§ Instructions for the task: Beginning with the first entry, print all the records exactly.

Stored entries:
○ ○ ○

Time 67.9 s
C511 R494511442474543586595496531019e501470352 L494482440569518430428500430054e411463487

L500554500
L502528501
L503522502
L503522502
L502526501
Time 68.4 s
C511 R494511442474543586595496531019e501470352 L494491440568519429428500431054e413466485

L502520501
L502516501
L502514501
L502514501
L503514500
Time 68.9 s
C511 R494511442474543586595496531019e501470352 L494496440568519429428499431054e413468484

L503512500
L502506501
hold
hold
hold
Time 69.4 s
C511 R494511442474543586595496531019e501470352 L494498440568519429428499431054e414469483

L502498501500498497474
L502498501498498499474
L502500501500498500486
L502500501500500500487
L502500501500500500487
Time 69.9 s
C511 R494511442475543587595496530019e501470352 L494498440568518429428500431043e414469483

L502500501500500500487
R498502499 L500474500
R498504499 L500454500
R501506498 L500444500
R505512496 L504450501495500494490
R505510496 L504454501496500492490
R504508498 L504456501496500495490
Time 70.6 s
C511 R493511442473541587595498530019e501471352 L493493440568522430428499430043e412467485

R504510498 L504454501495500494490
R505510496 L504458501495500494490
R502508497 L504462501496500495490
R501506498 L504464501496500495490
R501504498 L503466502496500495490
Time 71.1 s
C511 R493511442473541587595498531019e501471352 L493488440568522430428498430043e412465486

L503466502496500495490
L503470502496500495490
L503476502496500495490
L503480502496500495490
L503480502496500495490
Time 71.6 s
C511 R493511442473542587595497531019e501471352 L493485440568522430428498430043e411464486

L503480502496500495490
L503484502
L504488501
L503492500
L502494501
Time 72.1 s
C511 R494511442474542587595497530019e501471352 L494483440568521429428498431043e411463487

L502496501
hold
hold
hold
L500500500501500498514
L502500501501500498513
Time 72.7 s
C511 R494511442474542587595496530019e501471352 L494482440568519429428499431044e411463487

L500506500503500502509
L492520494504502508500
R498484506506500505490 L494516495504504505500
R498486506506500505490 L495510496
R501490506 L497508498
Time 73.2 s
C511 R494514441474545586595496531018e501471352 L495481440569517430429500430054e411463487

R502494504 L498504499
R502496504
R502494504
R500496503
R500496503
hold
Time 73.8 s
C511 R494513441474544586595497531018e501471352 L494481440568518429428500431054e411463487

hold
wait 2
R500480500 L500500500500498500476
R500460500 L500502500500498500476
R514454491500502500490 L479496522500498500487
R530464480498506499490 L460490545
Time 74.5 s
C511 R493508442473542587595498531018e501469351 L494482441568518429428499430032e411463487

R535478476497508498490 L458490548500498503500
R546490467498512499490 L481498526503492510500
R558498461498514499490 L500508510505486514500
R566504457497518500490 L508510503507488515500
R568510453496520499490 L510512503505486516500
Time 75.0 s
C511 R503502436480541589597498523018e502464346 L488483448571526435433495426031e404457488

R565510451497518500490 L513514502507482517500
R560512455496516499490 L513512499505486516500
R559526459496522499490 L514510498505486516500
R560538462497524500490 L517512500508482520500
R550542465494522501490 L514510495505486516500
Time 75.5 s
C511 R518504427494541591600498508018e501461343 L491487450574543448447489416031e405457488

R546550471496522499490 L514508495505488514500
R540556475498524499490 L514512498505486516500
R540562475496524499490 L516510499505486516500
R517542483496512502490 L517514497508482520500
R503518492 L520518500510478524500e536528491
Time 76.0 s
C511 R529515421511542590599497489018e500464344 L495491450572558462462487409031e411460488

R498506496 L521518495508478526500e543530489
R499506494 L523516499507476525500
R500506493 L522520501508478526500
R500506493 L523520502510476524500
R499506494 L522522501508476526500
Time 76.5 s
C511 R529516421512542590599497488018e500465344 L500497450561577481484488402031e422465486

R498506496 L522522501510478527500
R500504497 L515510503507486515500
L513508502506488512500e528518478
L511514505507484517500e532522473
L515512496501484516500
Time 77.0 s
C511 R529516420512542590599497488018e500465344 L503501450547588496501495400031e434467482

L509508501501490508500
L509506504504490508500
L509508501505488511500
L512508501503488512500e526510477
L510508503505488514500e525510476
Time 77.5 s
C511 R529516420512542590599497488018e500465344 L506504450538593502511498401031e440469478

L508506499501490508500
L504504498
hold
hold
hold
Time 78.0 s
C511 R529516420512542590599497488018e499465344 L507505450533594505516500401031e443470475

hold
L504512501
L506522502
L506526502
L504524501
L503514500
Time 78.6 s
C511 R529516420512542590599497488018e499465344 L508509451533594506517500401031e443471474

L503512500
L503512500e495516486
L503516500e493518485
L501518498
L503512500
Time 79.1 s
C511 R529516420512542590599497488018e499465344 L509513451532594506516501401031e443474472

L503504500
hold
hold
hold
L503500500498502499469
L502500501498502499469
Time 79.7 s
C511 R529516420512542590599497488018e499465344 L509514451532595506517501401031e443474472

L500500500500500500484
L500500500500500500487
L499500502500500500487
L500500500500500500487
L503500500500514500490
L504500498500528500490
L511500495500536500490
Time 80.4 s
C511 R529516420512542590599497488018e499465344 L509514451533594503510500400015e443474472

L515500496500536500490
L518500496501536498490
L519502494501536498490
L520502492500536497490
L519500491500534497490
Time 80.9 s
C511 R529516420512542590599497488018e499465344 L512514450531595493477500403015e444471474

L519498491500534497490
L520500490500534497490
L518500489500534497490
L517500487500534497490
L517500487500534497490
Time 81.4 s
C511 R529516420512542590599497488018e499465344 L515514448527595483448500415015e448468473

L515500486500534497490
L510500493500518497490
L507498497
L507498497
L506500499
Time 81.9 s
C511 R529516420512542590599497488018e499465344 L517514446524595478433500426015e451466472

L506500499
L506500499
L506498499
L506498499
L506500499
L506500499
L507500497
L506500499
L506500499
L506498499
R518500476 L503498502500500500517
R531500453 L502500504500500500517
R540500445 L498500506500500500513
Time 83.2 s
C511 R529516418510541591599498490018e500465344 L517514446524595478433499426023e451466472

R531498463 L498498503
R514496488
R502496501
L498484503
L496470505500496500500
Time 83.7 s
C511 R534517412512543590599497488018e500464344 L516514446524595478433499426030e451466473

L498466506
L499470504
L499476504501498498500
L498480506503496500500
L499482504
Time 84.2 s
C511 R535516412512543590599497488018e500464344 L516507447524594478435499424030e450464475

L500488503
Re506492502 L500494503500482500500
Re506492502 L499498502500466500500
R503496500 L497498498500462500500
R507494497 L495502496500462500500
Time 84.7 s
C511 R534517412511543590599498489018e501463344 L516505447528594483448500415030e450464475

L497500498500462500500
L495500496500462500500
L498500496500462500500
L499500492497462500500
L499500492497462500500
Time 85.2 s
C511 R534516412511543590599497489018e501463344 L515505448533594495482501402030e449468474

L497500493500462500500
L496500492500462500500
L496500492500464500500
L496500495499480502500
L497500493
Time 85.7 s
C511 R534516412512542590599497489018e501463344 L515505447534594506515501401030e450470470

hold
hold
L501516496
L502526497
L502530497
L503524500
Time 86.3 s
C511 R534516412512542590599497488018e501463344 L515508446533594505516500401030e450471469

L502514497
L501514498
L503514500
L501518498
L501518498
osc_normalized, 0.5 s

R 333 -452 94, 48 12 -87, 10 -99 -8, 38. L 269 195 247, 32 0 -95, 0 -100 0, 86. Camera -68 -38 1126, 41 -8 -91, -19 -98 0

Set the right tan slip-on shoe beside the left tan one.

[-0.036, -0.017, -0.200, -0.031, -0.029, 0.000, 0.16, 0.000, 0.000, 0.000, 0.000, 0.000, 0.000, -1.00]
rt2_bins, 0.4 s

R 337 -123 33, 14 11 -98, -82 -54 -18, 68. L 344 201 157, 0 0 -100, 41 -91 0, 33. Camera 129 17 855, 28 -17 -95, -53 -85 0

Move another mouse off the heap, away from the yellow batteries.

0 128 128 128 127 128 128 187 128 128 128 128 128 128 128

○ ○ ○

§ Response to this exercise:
Time 67.9 s
C511 R494511442474543586595496531019e501470352 L494482440569518430428500430054e411463487

L500554500
L502528501
L503522502
L503522502
L502526501
Time 68.4 s
C511 R494511442474543586595496531019e501470352 L494491440568519429428500431054e413466485

L502520501
L502516501
L502514501
L502514501
L503514500
Time 68.9 s
C511 R494511442474543586595496531019e501470352 L494496440568519429428499431054e413468484

L503512500
L502506501
hold
hold
hold
Time 69.4 s
C511 R494511442474543586595496531019e501470352 L494498440568519429428499431054e414469483

L502498501500498497474
L502498501498498499474
L502500501500498500486
L502500501500500500487
L502500501500500500487
Time 69.9 s
C511 R494511442475543587595496530019e501470352 L494498440568518429428500431043e414469483

L502500501500500500487
R498502499 L500474500
R498504499 L500454500
R501506498 L500444500
R505512496 L504450501495500494490
R505510496 L504454501496500492490
R504508498 L504456501496500495490
Time 70.6 s
C511 R493511442473541587595498530019e501471352 L493493440568522430428499430043e412467485

R504510498 L504454501495500494490
R505510496 L504458501495500494490
R502508497 L504462501496500495490
R501506498 L504464501496500495490
R501504498 L503466502496500495490
Time 71.1 s
C511 R493511442473541587595498531019e501471352 L493488440568522430428498430043e412465486

L503466502496500495490
L503470502496500495490
L503476502496500495490
L503480502496500495490
L503480502496500495490
Time 71.6 s
C511 R493511442473542587595497531019e501471352 L493485440568522430428498430043e411464486

L503480502496500495490
L503484502
L504488501
L503492500
L502494501
Time 72.1 s
C511 R494511442474542587595497530019e501471352 L494483440568521429428498431043e411463487

L502496501
hold
hold
hold
L500500500501500498514
L502500501501500498513
Time 72.7 s
C511 R494511442474542587595496530019e501471352 L494482440568519429428499431044e411463487

L500506500503500502509
L492520494504502508500
R498484506506500505490 L494516495504504505500
R498486506506500505490 L495510496
R501490506 L497508498
Time 73.2 s
C511 R494514441474545586595496531018e501471352 L495481440569517430429500430054e411463487

R502494504 L498504499
R502496504
R502494504
R500496503
R500496503
hold
Time 73.8 s
C511 R494513441474544586595497531018e501471352 L494481440568518429428500431054e411463487

hold
wait 2
R500480500 L500500500500498500476
R500460500 L500502500500498500476
R514454491500502500490 L479496522500498500487
R530464480498506499490 L460490545
Time 74.5 s
C511 R493508442473542587595498531018e501469351 L494482441568518429428499430032e411463487

R535478476497508498490 L458490548500498503500
R546490467498512499490 L481498526503492510500
R558498461498514499490 L500508510505486514500
R566504457497518500490 L508510503507488515500
R568510453496520499490 L510512503505486516500
Time 75.0 s
C511 R503502436480541589597498523018e502464346 L488483448571526435433495426031e404457488

R565510451497518500490 L513514502507482517500
R560512455496516499490 L513512499505486516500
R559526459496522499490 L514510498505486516500
R560538462497524500490 L517512500508482520500
R550542465494522501490 L514510495505486516500
Time 75.5 s
C511 R518504427494541591600498508018e501461343 L491487450574543448447489416031e405457488

R546550471496522499490 L514508495505488514500
R540556475498524499490 L514512498505486516500
R540562475496524499490 L516510499505486516500
R517542483496512502490 L517514497508482520500
R503518492 L520518500510478524500e536528491
Time 76.0 s
C511 R529515421511542590599497489018e500464344 L495491450572558462462487409031e411460488

R498506496 L521518495508478526500e543530489
R499506494 L523516499507476525500
R500506493 L522520501508478526500
R500506493 L523520502510476524500
R499506494 L522522501508476526500
Time 76.5 s
C511 R529516421512542590599497488018e500465344 L500497450561577481484488402031e422465486

R498506496 L522522501510478527500
R500504497 L515510503507486515500
L513508502506488512500e528518478
L511514505507484517500e532522473
L515512496501484516500
Time 77.0 s
C511 R529516420512542590599497488018e500465344 L503501450547588496501495400031e434467482

L509508501501490508500
L509506504504490508500
L509508501505488511500
L512508501503488512500e526510477
L510508503505488514500e525510476
Time 77.5 s
C511 R529516420512542590599497488018e500465344 L506504450538593502511498401031e440469478

L508506499501490508500
L504504498
hold
hold
hold
Time 78.0 s
C511 R529516420512542590599497488018e499465344 L507505450533594505516500401031e443470475

hold
L504512501
L506522502
L506526502
L504524501
L503514500
Time 78.6 s
C511 R529516420512542590599497488018e499465344 L508509451533594506517500401031e443471474

L503512500
L503512500e495516486
L503516500e493518485
L501518498
L503512500
Time 79.1 s
C511 R529516420512542590599497488018e499465344 L509513451532594506516501401031e443474472

L503504500
hold
hold
hold
L503500500498502499469
L502500501498502499469
Time 79.7 s
C511 R529516420512542590599497488018e499465344 L509514451532595506517501401031e443474472

L500500500500500500484
L500500500500500500487
L499500502500500500487
L500500500500500500487
L503500500500514500490
L504500498500528500490
L511500495500536500490
Time 80.4 s
C511 R529516420512542590599497488018e499465344 L509514451533594503510500400015e443474472

L515500496500536500490
L518500496501536498490
L519502494501536498490
L520502492500536497490
L519500491500534497490
Time 80.9 s
C511 R529516420512542590599497488018e499465344 L512514450531595493477500403015e444471474

L519498491500534497490
L520500490500534497490
L518500489500534497490
L517500487500534497490
L517500487500534497490
Time 81.4 s
C511 R529516420512542590599497488018e499465344 L515514448527595483448500415015e448468473

L515500486500534497490
L510500493500518497490
L507498497
L507498497
L506500499
Time 81.9 s
C511 R529516420512542590599497488018e499465344 L517514446524595478433500426015e451466472

L506500499
L506500499
L506498499
L506498499
L506500499
L506500499
L507500497
L506500499
L506500499
L506498499
R518500476 L503498502500500500517
R531500453 L502500504500500500517
R540500445 L498500506500500500513
Time 83.2 s
C511 R529516418510541591599498490018e500465344 L517514446524595478433499426023e451466472

R531498463 L498498503
R514496488
R502496501
L498484503
L496470505500496500500
Time 83.7 s
C511 R534517412512543590599497488018e500464344 L516514446524595478433499426030e451466473

L498466506
L499470504
L499476504501498498500
L498480506503496500500
L499482504
Time 84.2 s
C511 R535516412512543590599497488018e500464344 L516507447524594478435499424030e450464475

L500488503
Re506492502 L500494503500482500500
Re506492502 L499498502500466500500
R503496500 L497498498500462500500
R507494497 L495502496500462500500
Time 84.7 s
C511 R534517412511543590599498489018e501463344 L516505447528594483448500415030e450464475

L497500498500462500500
L495500496500462500500
L498500496500462500500
L499500492497462500500
L499500492497462500500
Time 85.2 s
C511 R534516412511543590599497489018e501463344 L515505448533594495482501402030e449468474

L497500493500462500500
L496500492500462500500
L496500492500464500500
L496500495499480502500
L497500493
Time 85.7 s
C511 R534516412512542590599497489018e501463344 L515505447534594506515501401030e450470470

hold
hold
L501516496
L502526497
L502530497
L503524500
Time 86.3 s
C511 R534516412512542590599497488018e501463344 L515508446533594505516500401030e450471469

L502514497
L501514498
L503514500
L501518498
L501518498
osc_normalized, 0.5 s

R 333 -452 94, 48 12 -87, 10 -99 -8, 38. L 269 195 247, 32 0 -95, 0 -100 0, 86. Camera -68 -38 1126, 41 -8 -91, -19 -98 0

Set the right tan slip-on shoe beside the left tan one.

[-0.036, -0.017, -0.200, -0.031, -0.029, 0.000, 0.16, 0.000, 0.000, 0.000, 0.000, 0.000, 0.000, -1.00]
rt2_bins, 0.4 s

R 337 -123 33, 14 11 -98, -82 -54 -18, 68. L 344 201 157, 0 0 -100, 41 -91 0, 33. Camera 129 17 855, 28 -17 -95, -53 -85 0

Move another mouse off the heap, away from the yellow batteries.

0 128 128 128 127 128 128 187 128 128 128 128 128 128 128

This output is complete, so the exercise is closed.